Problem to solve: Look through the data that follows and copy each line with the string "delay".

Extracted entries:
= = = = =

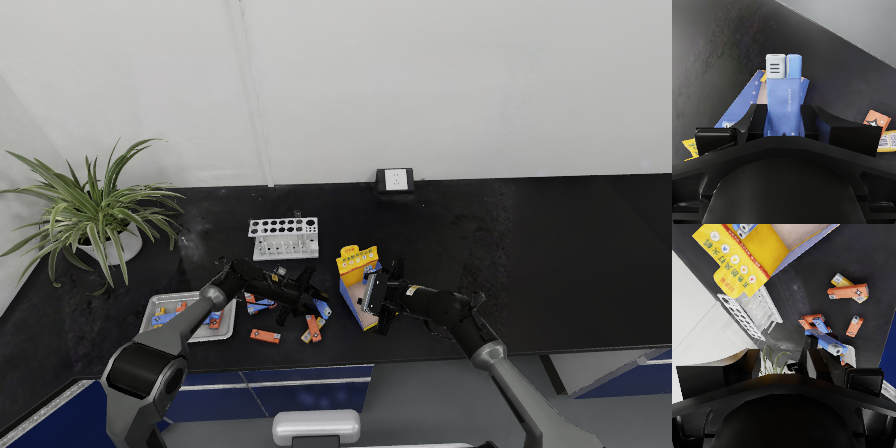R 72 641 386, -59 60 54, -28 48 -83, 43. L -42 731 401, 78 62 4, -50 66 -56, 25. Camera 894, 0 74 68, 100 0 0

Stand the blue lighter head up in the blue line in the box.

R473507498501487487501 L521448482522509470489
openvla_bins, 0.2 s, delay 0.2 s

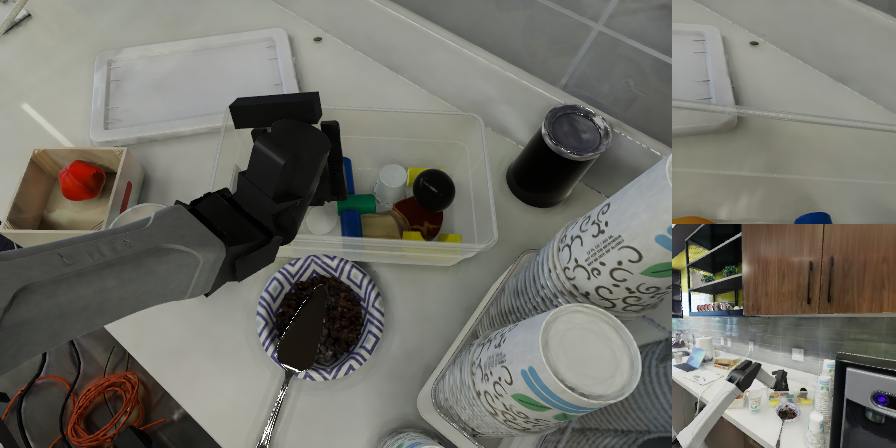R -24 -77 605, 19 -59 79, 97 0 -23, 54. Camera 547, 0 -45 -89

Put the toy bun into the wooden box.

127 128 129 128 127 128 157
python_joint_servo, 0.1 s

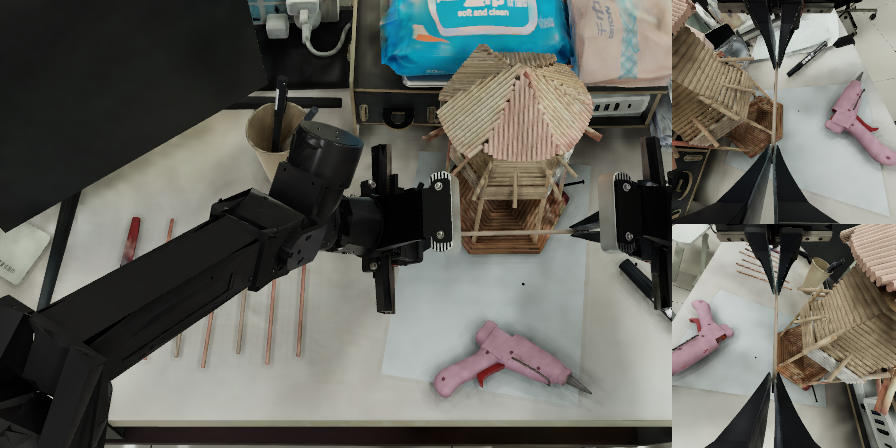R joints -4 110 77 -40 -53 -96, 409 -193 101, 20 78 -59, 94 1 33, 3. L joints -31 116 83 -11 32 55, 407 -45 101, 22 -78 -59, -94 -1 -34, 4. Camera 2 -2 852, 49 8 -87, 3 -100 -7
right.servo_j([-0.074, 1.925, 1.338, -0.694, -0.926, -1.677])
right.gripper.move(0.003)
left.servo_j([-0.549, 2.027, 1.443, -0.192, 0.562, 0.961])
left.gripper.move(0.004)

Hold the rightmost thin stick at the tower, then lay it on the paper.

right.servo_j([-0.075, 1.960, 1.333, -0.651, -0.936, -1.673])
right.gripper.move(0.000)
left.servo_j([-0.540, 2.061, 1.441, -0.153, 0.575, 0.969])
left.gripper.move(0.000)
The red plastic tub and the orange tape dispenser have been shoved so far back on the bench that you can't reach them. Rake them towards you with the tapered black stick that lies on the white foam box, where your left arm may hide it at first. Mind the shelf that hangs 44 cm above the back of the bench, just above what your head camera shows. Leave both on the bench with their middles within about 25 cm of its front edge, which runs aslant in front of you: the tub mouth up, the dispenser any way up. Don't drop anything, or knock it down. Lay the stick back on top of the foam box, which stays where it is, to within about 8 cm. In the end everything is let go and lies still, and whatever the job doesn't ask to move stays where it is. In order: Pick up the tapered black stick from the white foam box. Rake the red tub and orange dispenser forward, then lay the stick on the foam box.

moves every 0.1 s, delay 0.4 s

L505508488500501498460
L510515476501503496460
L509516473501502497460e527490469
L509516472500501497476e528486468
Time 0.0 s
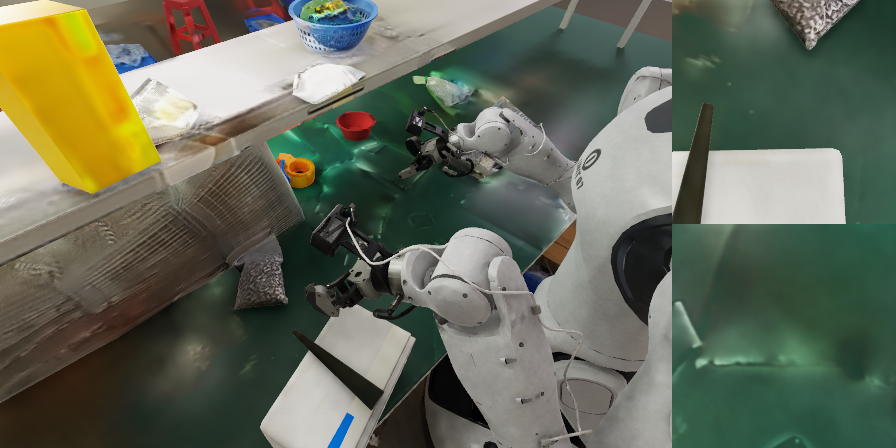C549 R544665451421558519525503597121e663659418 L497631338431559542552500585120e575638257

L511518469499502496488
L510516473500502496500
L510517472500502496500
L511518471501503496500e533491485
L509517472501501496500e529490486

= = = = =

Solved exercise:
openvla_bins, 0.2 s, delay 0.2 s
moves every 0.1 s, delay 0.4 s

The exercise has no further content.